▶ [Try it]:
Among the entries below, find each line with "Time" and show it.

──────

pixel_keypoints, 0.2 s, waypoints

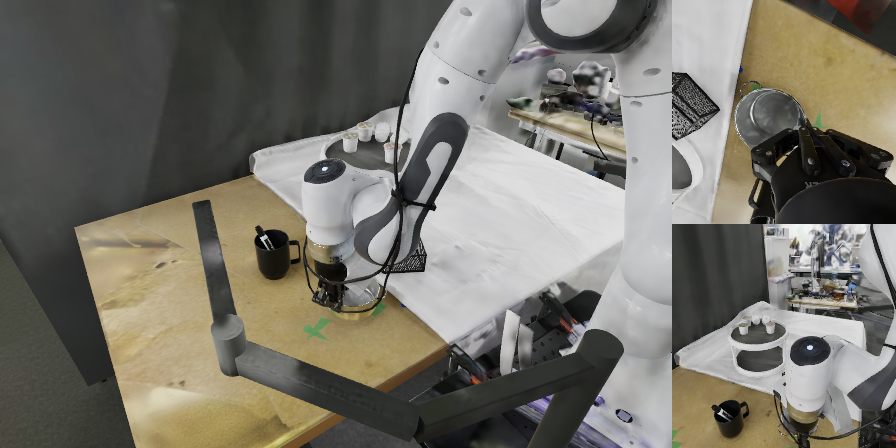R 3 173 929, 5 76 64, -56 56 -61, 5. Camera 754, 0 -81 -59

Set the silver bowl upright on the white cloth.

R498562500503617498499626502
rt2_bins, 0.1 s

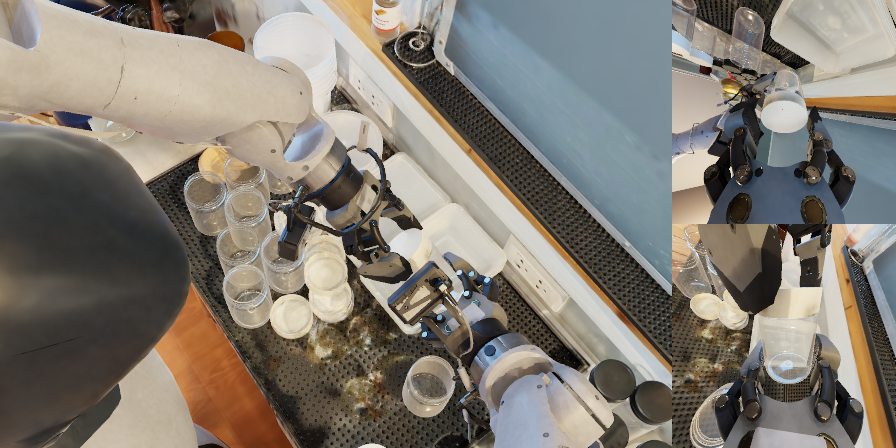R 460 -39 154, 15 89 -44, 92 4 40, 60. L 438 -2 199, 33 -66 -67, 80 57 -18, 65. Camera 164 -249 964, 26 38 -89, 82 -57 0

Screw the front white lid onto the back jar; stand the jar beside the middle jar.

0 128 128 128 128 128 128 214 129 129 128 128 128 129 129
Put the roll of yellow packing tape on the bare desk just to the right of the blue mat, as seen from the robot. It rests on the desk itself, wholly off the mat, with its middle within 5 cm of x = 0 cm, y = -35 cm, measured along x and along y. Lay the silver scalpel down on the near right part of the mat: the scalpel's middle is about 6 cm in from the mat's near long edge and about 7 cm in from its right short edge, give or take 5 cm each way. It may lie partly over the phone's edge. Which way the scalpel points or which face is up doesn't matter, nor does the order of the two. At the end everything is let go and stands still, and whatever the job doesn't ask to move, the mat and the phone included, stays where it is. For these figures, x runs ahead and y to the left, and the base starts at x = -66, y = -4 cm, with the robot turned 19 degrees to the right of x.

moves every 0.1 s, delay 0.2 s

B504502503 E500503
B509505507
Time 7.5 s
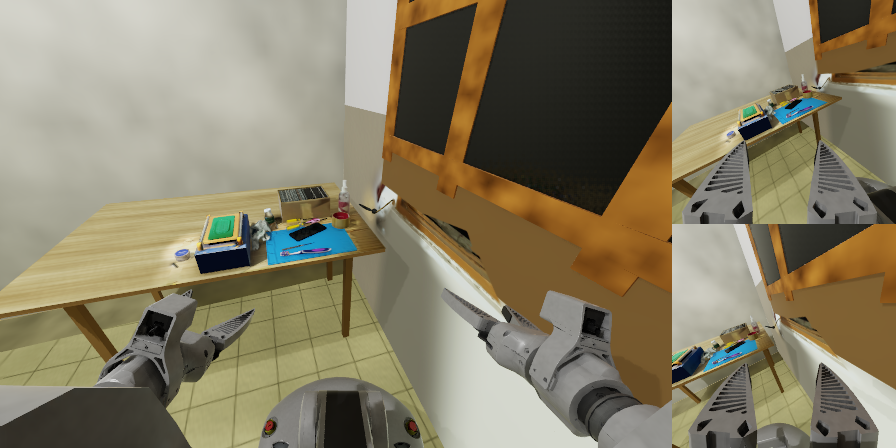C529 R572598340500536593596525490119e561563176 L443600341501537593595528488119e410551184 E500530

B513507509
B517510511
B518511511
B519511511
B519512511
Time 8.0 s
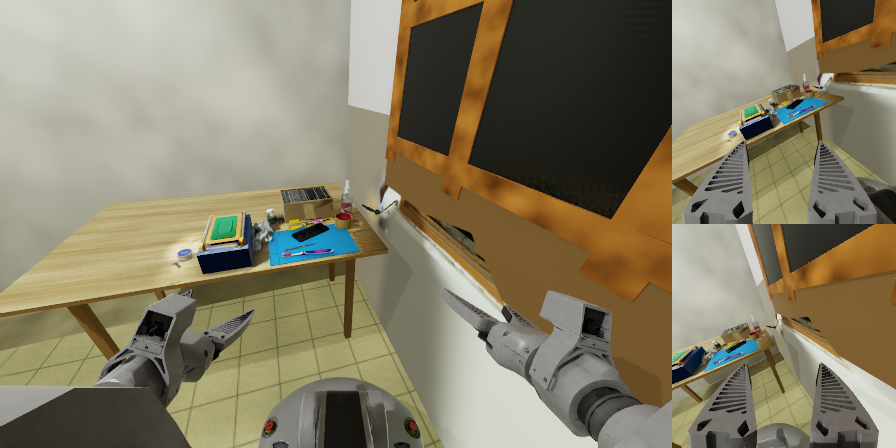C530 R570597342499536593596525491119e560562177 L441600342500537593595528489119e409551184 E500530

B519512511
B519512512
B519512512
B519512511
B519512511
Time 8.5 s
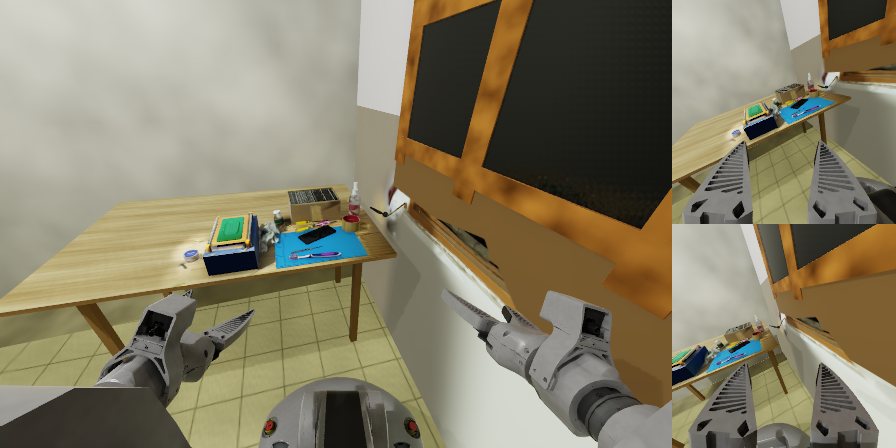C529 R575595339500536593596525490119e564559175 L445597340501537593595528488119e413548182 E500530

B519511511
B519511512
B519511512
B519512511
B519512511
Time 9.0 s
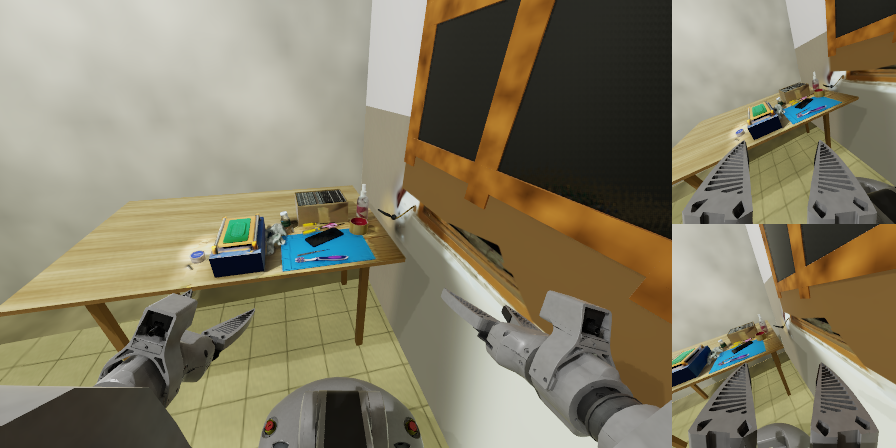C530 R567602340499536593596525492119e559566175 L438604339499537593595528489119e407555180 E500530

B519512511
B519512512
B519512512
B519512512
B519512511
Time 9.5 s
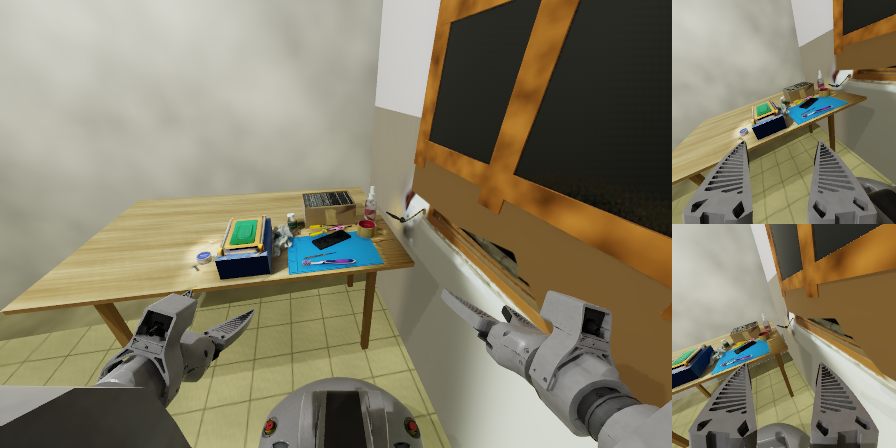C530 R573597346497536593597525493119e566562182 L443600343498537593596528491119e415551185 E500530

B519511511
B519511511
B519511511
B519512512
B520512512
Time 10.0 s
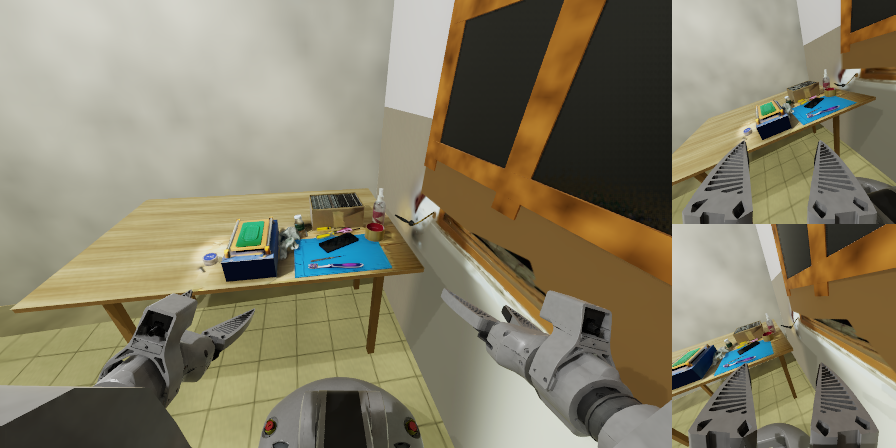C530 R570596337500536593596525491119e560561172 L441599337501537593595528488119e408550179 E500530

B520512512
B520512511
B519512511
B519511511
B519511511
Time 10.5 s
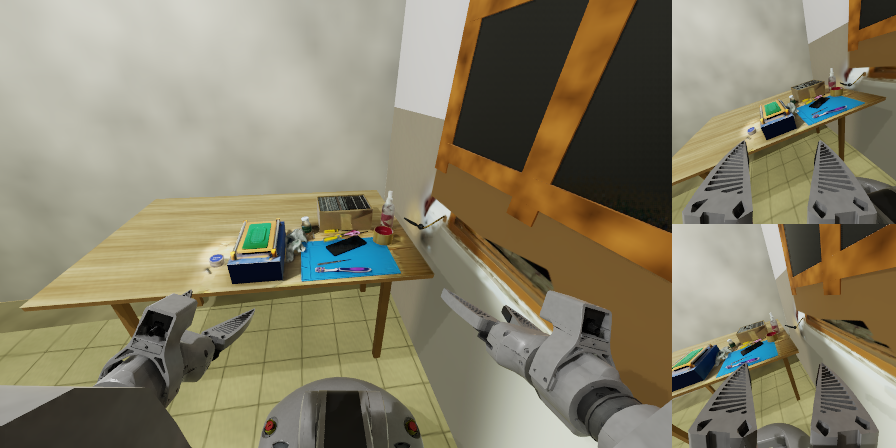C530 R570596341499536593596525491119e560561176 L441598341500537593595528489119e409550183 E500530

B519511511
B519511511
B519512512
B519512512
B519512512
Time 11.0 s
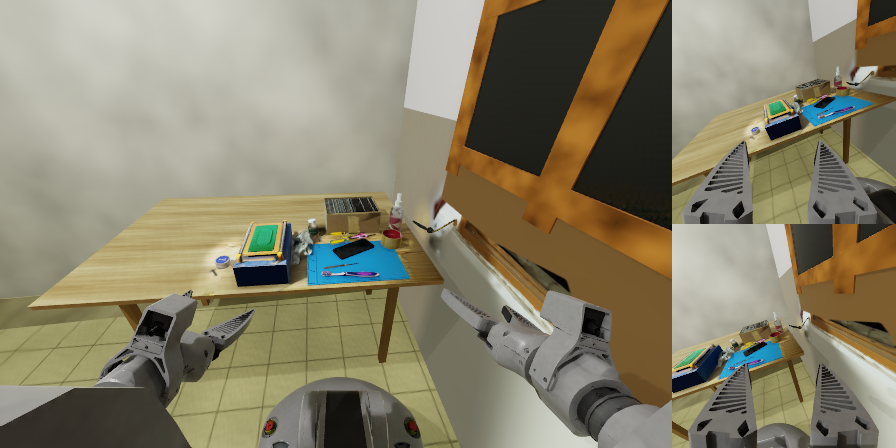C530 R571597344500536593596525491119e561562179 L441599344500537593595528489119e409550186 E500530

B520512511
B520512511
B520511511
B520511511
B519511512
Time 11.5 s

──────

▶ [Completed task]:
Time 7.5 s
Time 8.0 s
Time 8.5 s
Time 9.0 s
Time 9.5 s
Time 10.0 s
Time 10.5 s
Time 11.0 s
Time 11.5 s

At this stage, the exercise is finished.